Los objetivos de los defensores eran infligir el máximo número de bajas a las fuerzas estadounidenses, retrasar el uso del puerto de Manila por parte de la Armada estadounidense e inutilizar la ciudad para fines militares, civiles o políticos. Los japoneses comenzaron a desarrollar una extensa red defensiva centrada en el distrito de Intramuros. Este distrito, con sus altas murallas y fosos, albergaba varios edificios gubernamentales de piedra y hormigón en sus alrededores, ocupados por la Armada Imperial Japonesa. Dado que Manila se encuentra en una zona sísmica, muchos de los edificios ya estaban reforzados para evitar derrumbes, lo que benefició a los defensores. Estos edificios se reforzaron aún más con sacos de arena en los techos, tapiando puertas y ventanas, y con fosos excavados en las paredes para permitir el fuego en las vías de acceso. Estos edificios solían estar conectados mediante túneles subterráneos o a través del sistema de alcantarillado existente , que también se utilizaba para almacenar suministros. Estos puntos fuertes defensivos anularon las ventajas estadounidenses en potencia de fuego y apoyo aéreo.

A lo largo del límite sur de la ciudad, los japoneses construyeron una línea defensiva, de este a oeste, llamada la Línea Genko . Esta línea proporcionaba una defensa en profundidad contra un ataque desde el sur y consistía en campos de minas, fortines y cañones antiaéreos y navales reconvertidos, creando una red casi impenetrable de fuegos superpuestos. Los preparativos adicionales incluyeron la creación de una pista de aterrizaje a lo largo del bulevar Dewey con árboles talados, así como el emplazamiento de más de 350 cañones antiaéreos y de doble propósito por toda la ciudad, algunos de los cuales provenían de barcos hundidos en la bahía de Manila.

Esquema de maniobra

El 3 de febrero de 1945, la 1.ª División de Caballería y la 37.ª División de Infantería avanzaron sobre Manila desde el norte, mientras que la 11.ª División Aerotransportada avanzó desde el sur hacia la Línea Genko, aislando eficazmente la ciudad del resto de las fuerzas japonesas en Luzón. Las fuerzas estadounidenses planeaban tomar centros de gravedad civiles clave, evitando el importante bastión japonés en Intramuros. Los defensores japoneses esperaban detener el avance de la 11.ª División Aerotransportada hacia el norte a lo largo de la barrera este-oeste de la Línea Genko, mientras realizaban una defensa en profundidad contra la fuerza estadounidense, mucho mayor, que atacaba desde el norte, atrayendo a los atacantes hacia la ciudad e infligiendo el máximo daño posible.
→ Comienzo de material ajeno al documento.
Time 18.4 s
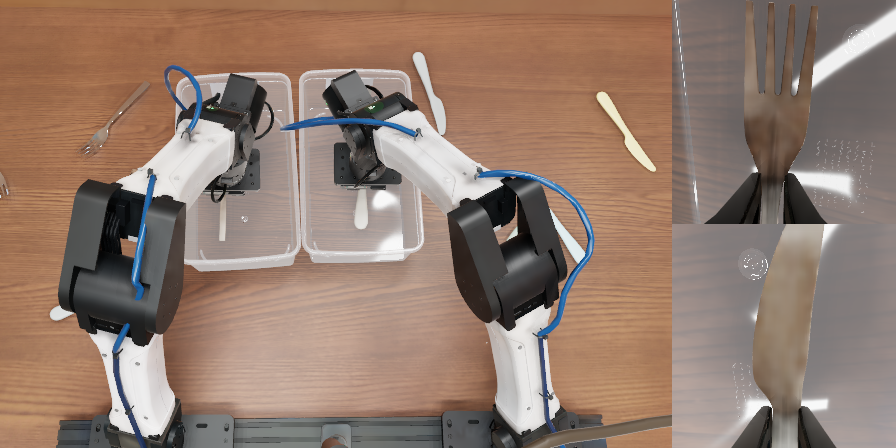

La fuerza norteamericana capturó rápidamente las afueras del norte de Manila, pero fue detenida cuando los defensores japoneses volaron un puente clave sobre el río Pásig. La 1.ª División de Caballería se desvió hacia el este para capturar la vital presa de Novaliches, el embalse de San Juan y los filtros de agua de Balara, que abastecían de agua potable a la ciudad y a su población. Mientras tanto, la 37.ª División de Infantería comenzó a cruzar el río Pásig bajo intenso fuego para asegurar su posición en la otra orilla y capturar la principal central eléctrica de Manila, en la isla Provisor. Mientras la 37.ª División de Infantería comenzaba a despejar los puntos fuertes japoneses en la orilla sur del Pásig, la 1.ª División de Caballería se desplazó hacia el oeste para asegurar el puerto.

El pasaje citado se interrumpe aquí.